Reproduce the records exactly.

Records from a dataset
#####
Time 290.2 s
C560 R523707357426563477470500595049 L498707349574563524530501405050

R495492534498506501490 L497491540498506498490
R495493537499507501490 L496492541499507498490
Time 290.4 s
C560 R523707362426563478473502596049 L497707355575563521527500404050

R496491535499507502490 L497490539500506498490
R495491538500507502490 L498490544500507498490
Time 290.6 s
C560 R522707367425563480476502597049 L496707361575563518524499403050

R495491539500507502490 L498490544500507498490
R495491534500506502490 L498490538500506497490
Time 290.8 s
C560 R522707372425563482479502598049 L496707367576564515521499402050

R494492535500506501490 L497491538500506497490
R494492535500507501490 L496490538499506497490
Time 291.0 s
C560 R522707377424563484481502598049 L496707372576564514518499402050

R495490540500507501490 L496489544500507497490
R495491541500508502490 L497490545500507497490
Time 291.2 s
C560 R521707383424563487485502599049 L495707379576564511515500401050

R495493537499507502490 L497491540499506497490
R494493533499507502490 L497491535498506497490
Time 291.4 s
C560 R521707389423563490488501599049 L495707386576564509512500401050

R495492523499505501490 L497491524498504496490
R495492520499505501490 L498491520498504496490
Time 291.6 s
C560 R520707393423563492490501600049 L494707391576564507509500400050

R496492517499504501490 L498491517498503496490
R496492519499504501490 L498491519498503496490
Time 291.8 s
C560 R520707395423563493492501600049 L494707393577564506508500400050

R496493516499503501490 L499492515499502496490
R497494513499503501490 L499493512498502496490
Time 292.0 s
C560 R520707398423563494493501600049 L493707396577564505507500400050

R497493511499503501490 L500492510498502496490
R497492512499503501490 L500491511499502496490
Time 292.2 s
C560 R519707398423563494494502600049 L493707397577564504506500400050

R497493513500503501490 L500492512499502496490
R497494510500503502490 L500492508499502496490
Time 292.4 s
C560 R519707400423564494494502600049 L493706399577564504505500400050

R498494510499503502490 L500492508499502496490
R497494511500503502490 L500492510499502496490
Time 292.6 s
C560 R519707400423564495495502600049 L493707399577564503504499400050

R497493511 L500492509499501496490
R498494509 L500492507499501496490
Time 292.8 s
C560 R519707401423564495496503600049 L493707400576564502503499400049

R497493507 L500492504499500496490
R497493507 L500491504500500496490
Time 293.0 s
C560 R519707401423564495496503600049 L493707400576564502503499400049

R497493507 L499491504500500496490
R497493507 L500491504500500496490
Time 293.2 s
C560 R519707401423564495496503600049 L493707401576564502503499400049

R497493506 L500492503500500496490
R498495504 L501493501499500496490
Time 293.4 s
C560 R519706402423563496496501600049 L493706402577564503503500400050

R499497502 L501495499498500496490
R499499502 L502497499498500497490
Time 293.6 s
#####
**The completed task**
Time 290.2 s
C560 R523707357426563477470500595049 L498707349574563524530501405050

R495492534498506501490 L497491540498506498490
R495493537499507501490 L496492541499507498490
Time 290.4 s
C560 R523707362426563478473502596049 L497707355575563521527500404050

R496491535499507502490 L497490539500506498490
R495491538500507502490 L498490544500507498490
Time 290.6 s
C560 R522707367425563480476502597049 L496707361575563518524499403050

R495491539500507502490 L498490544500507498490
R495491534500506502490 L498490538500506497490
Time 290.8 s
C560 R522707372425563482479502598049 L496707367576564515521499402050

R494492535500506501490 L497491538500506497490
R494492535500507501490 L496490538499506497490
Time 291.0 s
C560 R522707377424563484481502598049 L496707372576564514518499402050

R495490540500507501490 L496489544500507497490
R495491541500508502490 L497490545500507497490
Time 291.2 s
C560 R521707383424563487485502599049 L495707379576564511515500401050

R495493537499507502490 L497491540499506497490
R494493533499507502490 L497491535498506497490
Time 291.4 s
C560 R521707389423563490488501599049 L495707386576564509512500401050

R495492523499505501490 L497491524498504496490
R495492520499505501490 L498491520498504496490
Time 291.6 s
C560 R520707393423563492490501600049 L494707391576564507509500400050

R496492517499504501490 L498491517498503496490
R496492519499504501490 L498491519498503496490
Time 291.8 s
C560 R520707395423563493492501600049 L494707393577564506508500400050

R496493516499503501490 L499492515499502496490
R497494513499503501490 L499493512498502496490
Time 292.0 s
C560 R520707398423563494493501600049 L493707396577564505507500400050

R497493511499503501490 L500492510498502496490
R497492512499503501490 L500491511499502496490
Time 292.2 s
C560 R519707398423563494494502600049 L493707397577564504506500400050

R497493513500503501490 L500492512499502496490
R497494510500503502490 L500492508499502496490
Time 292.4 s
C560 R519707400423564494494502600049 L493706399577564504505500400050

R498494510499503502490 L500492508499502496490
R497494511500503502490 L500492510499502496490
Time 292.6 s
C560 R519707400423564495495502600049 L493707399577564503504499400050

R497493511 L500492509499501496490
R498494509 L500492507499501496490
Time 292.8 s
C560 R519707401423564495496503600049 L493707400576564502503499400049

R497493507 L500492504499500496490
R497493507 L500491504500500496490
Time 293.0 s
C560 R519707401423564495496503600049 L493707400576564502503499400049

R497493507 L499491504500500496490
R497493507 L500491504500500496490
Time 293.2 s
C560 R519707401423564495496503600049 L493707401576564502503499400049

R497493506 L500492503500500496490
R498495504 L501493501499500496490
Time 293.4 s
C560 R519706402423563496496501600049 L493706402577564503503500400050

R499497502 L501495499498500496490
R499499502 L502497499498500497490
Time 293.6 s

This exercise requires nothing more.